Michelangelo infatti abbandona l’impresa poco dopo averne realizzato il cartone preparatorio e riparte alla volta di Roma.
Sei interessato ad articoli come questo?
Iscriviti alla newsletter per ricevere aggiornamenti e approfondimenti di BeCulture!
A lungo si è ritenuto che Leonardo avesse realizzato almeno in parte la sua composizione, rinunciando poi per problemi tecnici. Leggenda vuole che avesse tentato, invano, uno dei suoi famosi esperimenti applicando l’antica tecnica dell’encausto (che consisteva nell’asciugare la pittura attraverso delle torce, poi risultate insufficienti allo scopo).
All’inizio degli anni Duemila è stato prelevato del materiale dalla parete che, secondo alcuni, avrebbe dovuto nascondere la Battaglia leonardesca. Parete su cui Vasari lavorò successivamente per realizzare il suo imponente ciclo di affreschi, tuttora conservati e visibili, dedicati ai successi militari di Cosimo I de’ Medici.
Ulteriori indagini hanno però rivelato che non c’è nessuna Battaglia di Anghiari sotto il dipinto di Vasari. Per avere un’idea dell’opera di Leonardo, dobbiamo perciò accontentarci dei suoi studi preparatori, parziali, e delle copie che ci sono pervenute. Di queste, la più famosa è la Tavola Doria, di datazione e autore incerti (realizzata probabilmente nel 1563, oggi è attribuita senza unanimità a Francesco Morandini detto il Poppi). Qui è visibile, almeno in parte, l’esito voluto da Leonardo: uno scontro ravvicinato e animato tra cavalieri fiorentini e milanesi – impegnati a contendersi il vessillo del ducato di Milano – immortalati in gesti violenti e smorfie feroci. La brutalità della battaglia è dunque manifesta e si riflette anche nell’espressione atterrita dei cavalli, rappresentati con estrema fedeltà.

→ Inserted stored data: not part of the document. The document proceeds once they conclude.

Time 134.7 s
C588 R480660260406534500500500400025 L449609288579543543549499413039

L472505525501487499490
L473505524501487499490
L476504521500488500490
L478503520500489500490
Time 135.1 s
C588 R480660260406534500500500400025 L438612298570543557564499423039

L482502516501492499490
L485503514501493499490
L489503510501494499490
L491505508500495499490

Nonostante le numerose opere incompiute e quelle le cui sperimentazioni non hanno retto il passare del tempo, il lascito di Leonardo rimane ineguagliabile. Visitare Firenze è anche rivivere un’epoca e avere davanti ai propri occhi la prova materiale di come Leonardo sia riuscito a trasformare le sue idee in nuovi traguardi per la storia dell’arte, comprese – paradossalmente – le opere mai realizzate.

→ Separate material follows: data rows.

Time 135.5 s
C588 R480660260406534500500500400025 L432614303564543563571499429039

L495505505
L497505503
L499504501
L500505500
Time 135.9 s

* Artista, architetto e uomo di lettere alla corte dei Medici, Giorgio Vasari (1511-1574), fu anche autore de Le vite de’ più eccellenti architetti, pittori, et scultori italiani, da Cimabue insino a’ tempi nostri (edito nel 1550 e nel 1568, con aggiunte), opera fondamentale per la storiografia artistica italiana.